L’attrait des nouvelles technologies
J’ai toujours eu de la difficulté à décider s’il faut adopter une nouvelle technologie. J’aime essayer des outils tôt, souvent pendant qu’ils sont encore en bêta. Quand quelque chose me plaît, je commence vite à voir dans quels autres contextes ça pourrait s’appliquer.
En même temps, je sais que le choix le plus prudent est souvent d’attendre, ou de limiter l’adoption à un projet interne où l’impact client reste faible. Cette tension m’accompagne depuis des années.
Comment on s’est retrouvés avec quatre piles
Avec le temps, j’ai vu le même schéma revenir dans plusieurs initiatives. On repérait une vraie douleur dans le système en place, on choisissait une pile qui semblait meilleure, puis on lançait la migration avec de bonnes intentions. La partie la plus difficile n’était presque jamais de décider de changer. C’était de finir une fois que les priorités avaient bougé.
Comme bien des entreprises, on a regardé notre monolithe et conclu qu’il était devenu trop gros pour être maintenu confortablement. On a extrait des services et on a commencé avec Laravel parce que notre base existante était en PHP. Les premiers services se sont bien passés, puis le travail d’affaires urgent a pris le dessus et la migration s’est mise en pause.
Quand on y est revenus, la migration vers le cloud était devenue centrale. À ce moment-là, PHP dans Lambda était moins simple qu’aujourd’hui, alors une partie de l’équipe a déplacé de nouveaux services vers Golang. Ce virage s’est aussi essoufflé. Il y a eu des réorganisations, des départs, et éventuellement très peu d’ingénieurs se sentaient encore à l’aise pour maintenir des services Go. On a ensuite basculé encore une fois vers Node.js, parce que ça cadrait mieux avec les forces de l’équipe et la réalité du recrutement.
Près de dix ans plus tard, le monolithe est toujours en production, avec des services répartis entre Laravel, Golang et Node.js. Aucune de ces technologies n’est le problème en soi. Le poids vient du fait de devoir porter tout ça en même temps.
Ce qu’on a manqué dans la migration
Avec le recul, je pense qu’on a sous-estimé le coût et la durée d’une migration à cette échelle. Je croyais que la grande décision consistait surtout à choisir la bonne pile cible. Avec le temps, j’ai commencé à voir que la continuité de la migration compte plus que le choix initial.
Dans les faits, on aurait peut-être gagné davantage en rendant d’abord le monolithe plus facile à faire évoluer : des frontières plus claires, une meilleure séparation des responsabilités et une structure interne plus modulaire avant d’extraire quoi que ce soit.
On changeait aussi de technologie trop souvent. Les choix de pile ne sont pas seulement une question de capacités aujourd’hui. Ils concernent aussi la capacité de l’équipe à les soutenir sur cinq ans, la possibilité d’embaucher autour de ces choix et le fait que la responsabilité opérationnelle reste réaliste.
L’IA change la mécanique, pas les questions
L’IA enlève quand même une partie de la friction. Comprendre du code dans une autre langue de programmation va plus vite qu’avant, surtout quand les bases en ingénierie sont solides. C’est plus simple de lire des services moins familiers, de migrer avec de l’aide et de déboguer dans plusieurs piles.

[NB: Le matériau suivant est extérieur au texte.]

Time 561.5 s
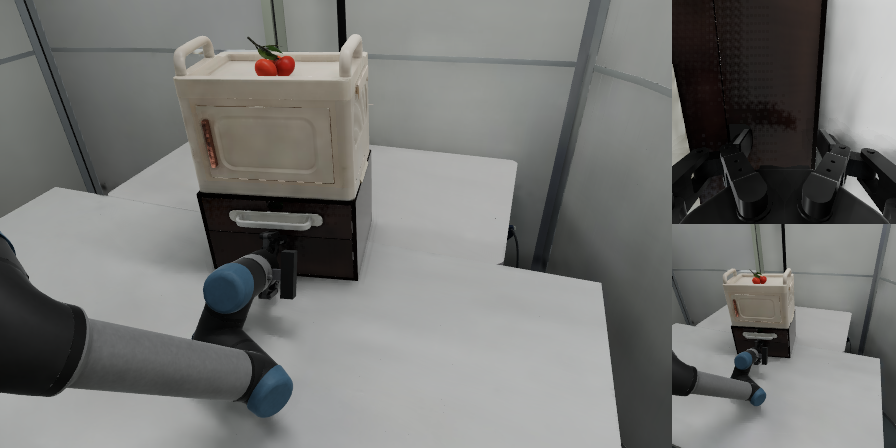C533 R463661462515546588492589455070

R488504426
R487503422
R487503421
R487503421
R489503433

Par contre, l’IA n’enlève pas la complexité architecturale. Elle n’enlève pas non plus le coût opérationnel de faire rouler plusieurs piles en production. Elle ne remplace pas la nécessité d’être clair sur la raison d’une migration dès le départ.

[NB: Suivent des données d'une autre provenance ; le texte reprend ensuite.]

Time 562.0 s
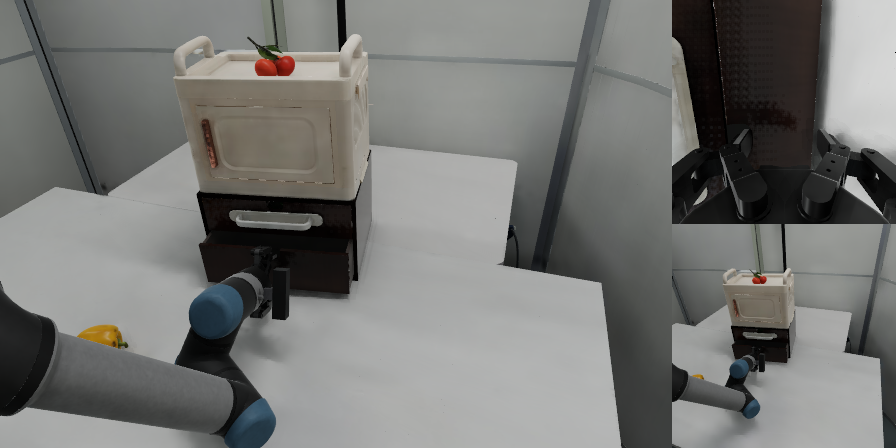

Si je devais prendre cette décision à nouveau, je ralentirais et je testerais les bases : quel problème on essaie vraiment de régler, si la migration enlève réellement cette contrainte, combien de temps il faudra avant de voir une amélioration concrète, et à quel moment on arrête si la valeur n’arrive pas.
Le but, c’est de simplifier ce qu’on doit opérer, pas d’accumuler plus d’options qu’on peut en soutenir. Il n’y a pas de solution miracle ici. Plusieurs piles peuvent résoudre le même problème. La vraie question, c’est de savoir quelle option s’agence le mieux avec notre contexte, la capacité de l’équipe et les contraintes à long terme.
Si cet équilibre change plus tard, la migration peut quand même être le bon choix. Mais il faut un vrai plan, un échéancier réaliste et la discipline de terminer. Sans cette continuité, on finit avec un ensemble de décisions raisonnables qui deviennent lourdes une fois combinées.